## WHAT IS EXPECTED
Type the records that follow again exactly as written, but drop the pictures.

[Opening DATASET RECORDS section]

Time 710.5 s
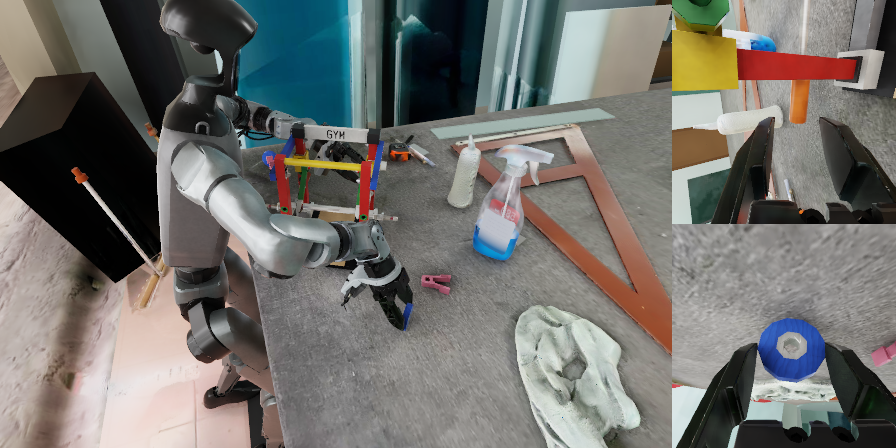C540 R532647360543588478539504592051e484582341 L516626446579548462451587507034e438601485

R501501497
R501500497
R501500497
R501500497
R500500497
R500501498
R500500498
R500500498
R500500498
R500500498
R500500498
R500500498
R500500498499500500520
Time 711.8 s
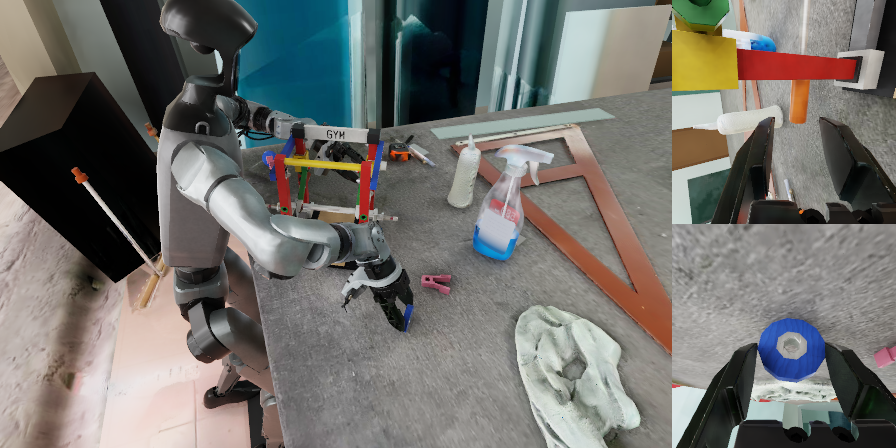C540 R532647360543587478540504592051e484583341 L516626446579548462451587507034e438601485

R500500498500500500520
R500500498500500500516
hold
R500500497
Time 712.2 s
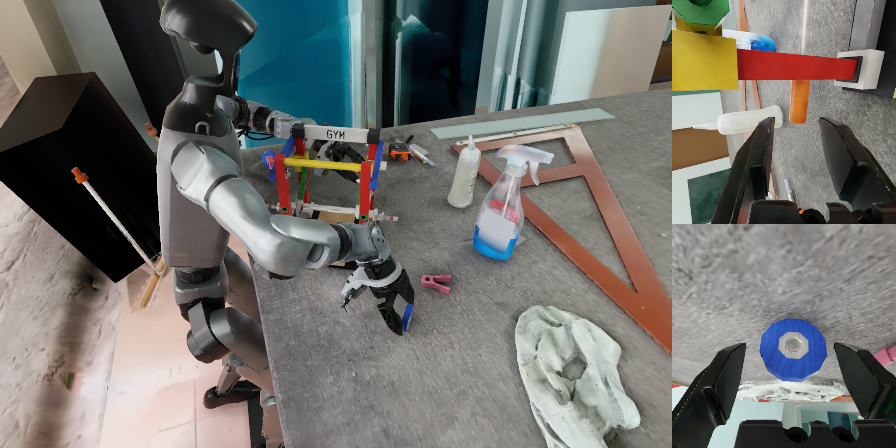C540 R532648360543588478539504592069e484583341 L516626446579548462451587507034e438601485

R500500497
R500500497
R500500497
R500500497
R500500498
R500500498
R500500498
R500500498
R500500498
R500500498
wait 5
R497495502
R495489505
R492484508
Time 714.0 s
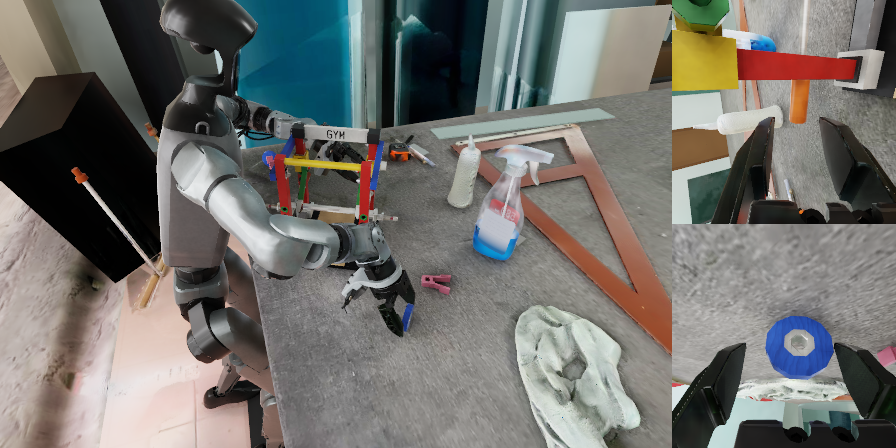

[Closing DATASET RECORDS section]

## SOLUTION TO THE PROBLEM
Time 710.5 s
C540 R532647360543588478539504592051e484582341 L516626446579548462451587507034e438601485

R501501497
R501500497
R501500497
R501500497
R500500497
R500501498
R500500498
R500500498
R500500498
R500500498
R500500498
R500500498
R500500498499500500520
Time 711.8 s
C540 R532647360543587478540504592051e484583341 L516626446579548462451587507034e438601485

R500500498500500500520
R500500498500500500516
hold
R500500497
Time 712.2 s
C540 R532648360543588478539504592069e484583341 L516626446579548462451587507034e438601485

R500500497
R500500497
R500500497
R500500497
R500500498
R500500498
R500500498
R500500498
R500500498
R500500498
wait 5
R497495502
R495489505
R492484508
Time 714.0 s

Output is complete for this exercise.